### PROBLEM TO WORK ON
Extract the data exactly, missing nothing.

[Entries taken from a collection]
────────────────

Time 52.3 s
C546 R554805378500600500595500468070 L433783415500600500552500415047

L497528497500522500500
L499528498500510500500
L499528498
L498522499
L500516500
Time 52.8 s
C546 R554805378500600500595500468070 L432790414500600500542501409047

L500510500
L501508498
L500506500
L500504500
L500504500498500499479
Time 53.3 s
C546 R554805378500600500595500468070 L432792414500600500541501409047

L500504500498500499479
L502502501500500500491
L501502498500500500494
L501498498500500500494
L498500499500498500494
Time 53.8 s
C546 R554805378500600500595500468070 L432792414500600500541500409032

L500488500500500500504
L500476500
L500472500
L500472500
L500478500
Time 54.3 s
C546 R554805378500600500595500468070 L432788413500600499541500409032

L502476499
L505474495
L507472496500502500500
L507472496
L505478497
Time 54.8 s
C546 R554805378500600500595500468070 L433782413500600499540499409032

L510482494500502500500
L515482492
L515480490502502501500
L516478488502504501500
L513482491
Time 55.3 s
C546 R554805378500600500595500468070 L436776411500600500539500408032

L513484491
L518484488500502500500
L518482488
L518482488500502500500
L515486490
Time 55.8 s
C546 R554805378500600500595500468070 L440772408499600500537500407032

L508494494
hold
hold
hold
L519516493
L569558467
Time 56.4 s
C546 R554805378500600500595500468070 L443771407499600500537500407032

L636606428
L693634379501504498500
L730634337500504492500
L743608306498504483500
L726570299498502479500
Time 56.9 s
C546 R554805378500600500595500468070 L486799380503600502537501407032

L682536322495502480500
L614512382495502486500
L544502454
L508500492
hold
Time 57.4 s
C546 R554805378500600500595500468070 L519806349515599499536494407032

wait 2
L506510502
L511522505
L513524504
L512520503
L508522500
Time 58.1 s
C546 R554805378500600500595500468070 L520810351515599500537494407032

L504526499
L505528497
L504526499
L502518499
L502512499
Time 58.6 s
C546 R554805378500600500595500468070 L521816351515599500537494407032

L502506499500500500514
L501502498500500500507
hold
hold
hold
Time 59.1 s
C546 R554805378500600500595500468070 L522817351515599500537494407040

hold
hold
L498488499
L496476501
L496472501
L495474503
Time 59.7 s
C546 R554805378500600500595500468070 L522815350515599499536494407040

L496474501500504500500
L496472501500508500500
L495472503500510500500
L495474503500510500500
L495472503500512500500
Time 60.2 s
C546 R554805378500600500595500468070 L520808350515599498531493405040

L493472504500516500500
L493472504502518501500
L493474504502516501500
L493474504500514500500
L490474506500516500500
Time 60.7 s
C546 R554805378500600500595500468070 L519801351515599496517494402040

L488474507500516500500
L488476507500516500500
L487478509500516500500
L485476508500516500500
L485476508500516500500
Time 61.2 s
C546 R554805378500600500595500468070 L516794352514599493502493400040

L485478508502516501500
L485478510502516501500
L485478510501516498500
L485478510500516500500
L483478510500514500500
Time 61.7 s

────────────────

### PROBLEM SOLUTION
Time 52.3 s
C546 R554805378500600500595500468070 L433783415500600500552500415047

L497528497500522500500
L499528498500510500500
L499528498
L498522499
L500516500
Time 52.8 s
C546 R554805378500600500595500468070 L432790414500600500542501409047

L500510500
L501508498
L500506500
L500504500
L500504500498500499479
Time 53.3 s
C546 R554805378500600500595500468070 L432792414500600500541501409047

L500504500498500499479
L502502501500500500491
L501502498500500500494
L501498498500500500494
L498500499500498500494
Time 53.8 s
C546 R554805378500600500595500468070 L432792414500600500541500409032

L500488500500500500504
L500476500
L500472500
L500472500
L500478500
Time 54.3 s
C546 R554805378500600500595500468070 L432788413500600499541500409032

L502476499
L505474495
L507472496500502500500
L507472496
L505478497
Time 54.8 s
C546 R554805378500600500595500468070 L433782413500600499540499409032

L510482494500502500500
L515482492
L515480490502502501500
L516478488502504501500
L513482491
Time 55.3 s
C546 R554805378500600500595500468070 L436776411500600500539500408032

L513484491
L518484488500502500500
L518482488
L518482488500502500500
L515486490
Time 55.8 s
C546 R554805378500600500595500468070 L440772408499600500537500407032

L508494494
hold
hold
hold
L519516493
L569558467
Time 56.4 s
C546 R554805378500600500595500468070 L443771407499600500537500407032

L636606428
L693634379501504498500
L730634337500504492500
L743608306498504483500
L726570299498502479500
Time 56.9 s
C546 R554805378500600500595500468070 L486799380503600502537501407032

L682536322495502480500
L614512382495502486500
L544502454
L508500492
hold
Time 57.4 s
C546 R554805378500600500595500468070 L519806349515599499536494407032

wait 2
L506510502
L511522505
L513524504
L512520503
L508522500
Time 58.1 s
C546 R554805378500600500595500468070 L520810351515599500537494407032

L504526499
L505528497
L504526499
L502518499
L502512499
Time 58.6 s
C546 R554805378500600500595500468070 L521816351515599500537494407032

L502506499500500500514
L501502498500500500507
hold
hold
hold
Time 59.1 s
C546 R554805378500600500595500468070 L522817351515599500537494407040

hold
hold
L498488499
L496476501
L496472501
L495474503
Time 59.7 s
C546 R554805378500600500595500468070 L522815350515599499536494407040

L496474501500504500500
L496472501500508500500
L495472503500510500500
L495474503500510500500
L495472503500512500500
Time 60.2 s
C546 R554805378500600500595500468070 L520808350515599498531493405040

L493472504500516500500
L493472504502518501500
L493474504502516501500
L493474504500514500500
L490474506500516500500
Time 60.7 s
C546 R554805378500600500595500468070 L519801351515599496517494402040

L488474507500516500500
L488476507500516500500
L487478509500516500500
L485476508500516500500
L485476508500516500500
Time 61.2 s
C546 R554805378500600500595500468070 L516794352514599493502493400040

L485478508502516501500
L485478510502516501500
L485478510501516498500
L485478510500516500500
L483478510500514500500
Time 61.7 s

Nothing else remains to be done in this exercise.